I think that’s the distinction that matters: WELL is rigorous. It’s hard to achieve. If the only goal is a plaque in the lobby and a few news stories, the cost will always feel disproportionate. For developers who care and believe in the outcome – of healthier occupants and buildings that perform better for the people inside – WELL gives them a way to demonstrate this commitment, to tenants, to investors, to the market.

Where WELL goes from here
At Airscan, the tenor of certification des bâtiments écologiques conversations we’re having with clients has been shifting. A few years ago, our meetings tended to be about what WELL is, what it measures, why it matters. Today, clients come to us already knowing. They want to talk about timelines, costs, what level to target, how to sequence it across a portfolio. That’s indication that the education phase in this market is closing. What follows is the next wave of adoption – developers pursuing WELL because their peers already have, because tenants are asking for it, because investors expect it.
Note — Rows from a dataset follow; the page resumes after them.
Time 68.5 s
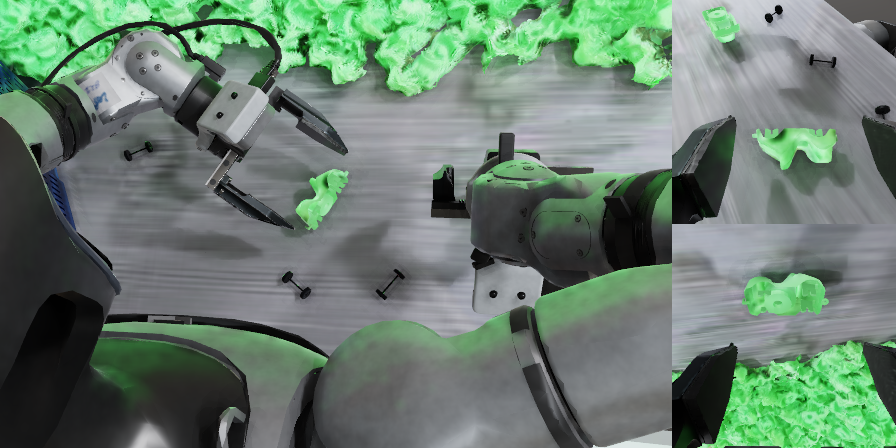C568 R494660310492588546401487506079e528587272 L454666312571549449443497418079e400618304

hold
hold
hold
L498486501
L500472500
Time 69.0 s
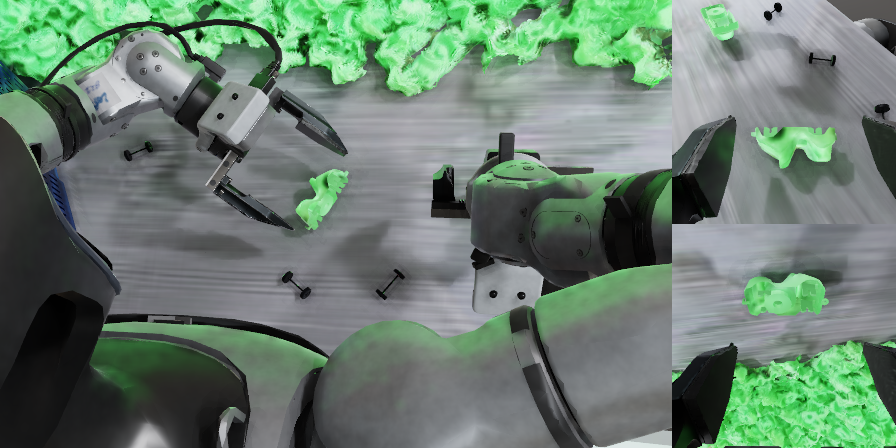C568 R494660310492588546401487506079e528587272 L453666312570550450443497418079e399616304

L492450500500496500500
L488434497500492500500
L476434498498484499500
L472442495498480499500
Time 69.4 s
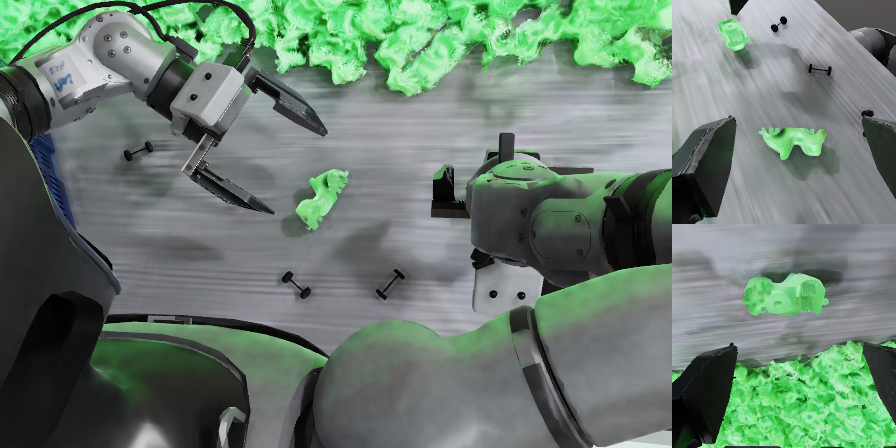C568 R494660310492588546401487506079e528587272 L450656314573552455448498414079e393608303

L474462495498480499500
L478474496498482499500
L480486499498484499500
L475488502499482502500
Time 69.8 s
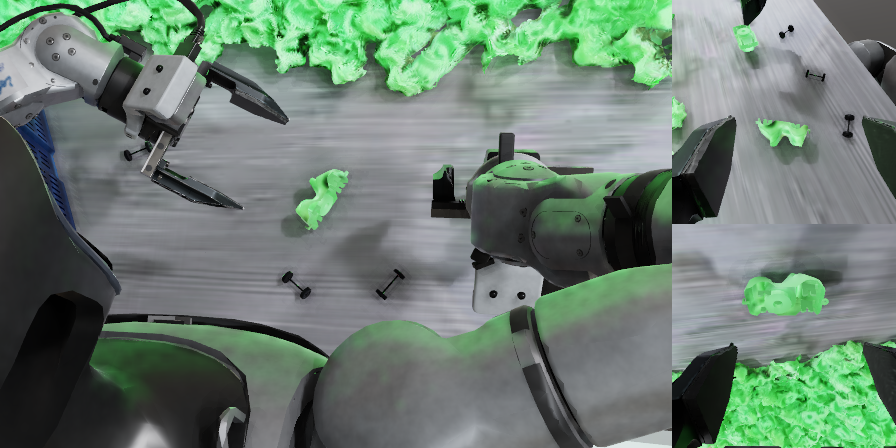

One detail from the ceremony that still stays with me: the presence of senior DOSH representatives, the blue-chip tenants in the room, that’s WELL crossing over into the mainstream real estate and regulatory conversation. When occupational health officials attend a WELL ceremony, it signals something about where policy alignment may follow.
As Minjia Yang, IWBI’s Vice President and Head of Sustainable Finance, put it during the ceremony: “This achievement is a statement of what we value as a society, and how we choose to build for the future.” For developers across the Southeast Asia, the choice to build healthier is getting easier to make.